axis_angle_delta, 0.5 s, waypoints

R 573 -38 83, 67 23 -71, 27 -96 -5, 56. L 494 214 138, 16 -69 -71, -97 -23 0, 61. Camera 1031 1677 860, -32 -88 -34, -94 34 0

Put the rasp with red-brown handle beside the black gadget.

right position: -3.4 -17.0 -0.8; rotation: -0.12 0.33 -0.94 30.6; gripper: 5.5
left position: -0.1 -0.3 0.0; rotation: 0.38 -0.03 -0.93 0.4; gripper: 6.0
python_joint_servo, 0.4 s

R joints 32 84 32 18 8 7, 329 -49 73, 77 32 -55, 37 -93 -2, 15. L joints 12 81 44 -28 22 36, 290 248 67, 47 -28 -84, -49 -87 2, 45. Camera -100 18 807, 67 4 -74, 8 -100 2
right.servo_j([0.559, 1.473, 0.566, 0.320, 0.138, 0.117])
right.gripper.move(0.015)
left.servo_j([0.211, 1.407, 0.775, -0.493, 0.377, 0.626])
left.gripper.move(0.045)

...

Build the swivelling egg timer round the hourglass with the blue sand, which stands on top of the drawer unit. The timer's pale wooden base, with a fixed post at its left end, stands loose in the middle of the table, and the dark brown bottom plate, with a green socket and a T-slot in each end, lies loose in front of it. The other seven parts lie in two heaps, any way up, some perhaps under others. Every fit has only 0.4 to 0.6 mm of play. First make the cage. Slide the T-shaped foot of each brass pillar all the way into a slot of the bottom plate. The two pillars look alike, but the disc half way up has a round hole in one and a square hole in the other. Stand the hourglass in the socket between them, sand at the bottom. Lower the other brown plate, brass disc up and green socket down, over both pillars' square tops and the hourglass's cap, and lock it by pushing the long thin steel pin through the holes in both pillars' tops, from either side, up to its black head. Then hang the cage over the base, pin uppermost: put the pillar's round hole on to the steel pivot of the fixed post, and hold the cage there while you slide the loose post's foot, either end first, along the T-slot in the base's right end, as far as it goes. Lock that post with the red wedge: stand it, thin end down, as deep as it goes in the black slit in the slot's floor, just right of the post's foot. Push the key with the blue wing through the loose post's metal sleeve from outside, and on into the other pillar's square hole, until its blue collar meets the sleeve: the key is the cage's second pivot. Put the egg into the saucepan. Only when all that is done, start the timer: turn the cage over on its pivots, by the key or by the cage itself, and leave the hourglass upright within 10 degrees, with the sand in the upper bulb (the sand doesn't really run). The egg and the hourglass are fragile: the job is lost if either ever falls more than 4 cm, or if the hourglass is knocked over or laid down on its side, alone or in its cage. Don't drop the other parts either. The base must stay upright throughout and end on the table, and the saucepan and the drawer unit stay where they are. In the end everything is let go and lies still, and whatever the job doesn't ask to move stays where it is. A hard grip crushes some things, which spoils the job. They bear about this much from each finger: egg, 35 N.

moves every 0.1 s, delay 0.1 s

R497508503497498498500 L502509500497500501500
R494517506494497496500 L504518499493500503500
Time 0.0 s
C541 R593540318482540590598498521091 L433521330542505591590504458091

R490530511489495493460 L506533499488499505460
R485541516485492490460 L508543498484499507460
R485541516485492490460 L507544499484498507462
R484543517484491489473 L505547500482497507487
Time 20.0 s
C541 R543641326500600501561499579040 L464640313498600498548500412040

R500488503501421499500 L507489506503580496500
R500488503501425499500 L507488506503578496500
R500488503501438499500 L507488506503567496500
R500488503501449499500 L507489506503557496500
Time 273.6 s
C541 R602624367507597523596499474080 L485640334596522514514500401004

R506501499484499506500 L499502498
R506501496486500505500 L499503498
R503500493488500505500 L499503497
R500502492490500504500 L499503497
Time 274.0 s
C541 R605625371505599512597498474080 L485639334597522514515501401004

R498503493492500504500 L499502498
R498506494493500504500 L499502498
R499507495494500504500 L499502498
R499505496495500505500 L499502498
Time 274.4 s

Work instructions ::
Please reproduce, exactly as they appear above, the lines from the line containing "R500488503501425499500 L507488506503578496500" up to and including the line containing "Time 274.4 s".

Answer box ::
R500488503501425499500 L507488506503578496500
R500488503501438499500 L507488506503567496500
R500488503501449499500 L507489506503557496500
Time 273.6 s
C541 R602624367507597523596499474080 L485640334596522514514500401004

R506501499484499506500 L499502498
R506501496486500505500 L499503498
R503500493488500505500 L499503497
R500502492490500504500 L499503497
Time 274.0 s
C541 R605625371505599512597498474080 L485639334597522514515501401004

R498503493492500504500 L499502498
R498506494493500504500 L499502498
R499507495494500504500 L499502498
R499505496495500505500 L499502498
Time 274.4 s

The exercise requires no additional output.